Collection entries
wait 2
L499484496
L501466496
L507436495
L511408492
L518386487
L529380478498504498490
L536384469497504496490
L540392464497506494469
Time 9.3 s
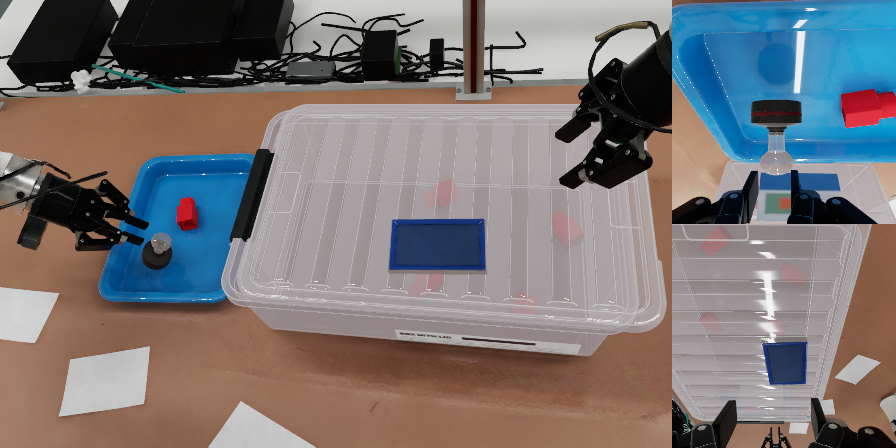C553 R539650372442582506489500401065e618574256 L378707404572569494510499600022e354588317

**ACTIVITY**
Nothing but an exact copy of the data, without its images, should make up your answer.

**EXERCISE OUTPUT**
wait 2
L499484496
L501466496
L507436495
L511408492
L518386487
L529380478498504498490
L536384469497504496490
L540392464497506494469
Time 9.3 s
C553 R539650372442582506489500401065e618574256 L378707404572569494510499600022e354588317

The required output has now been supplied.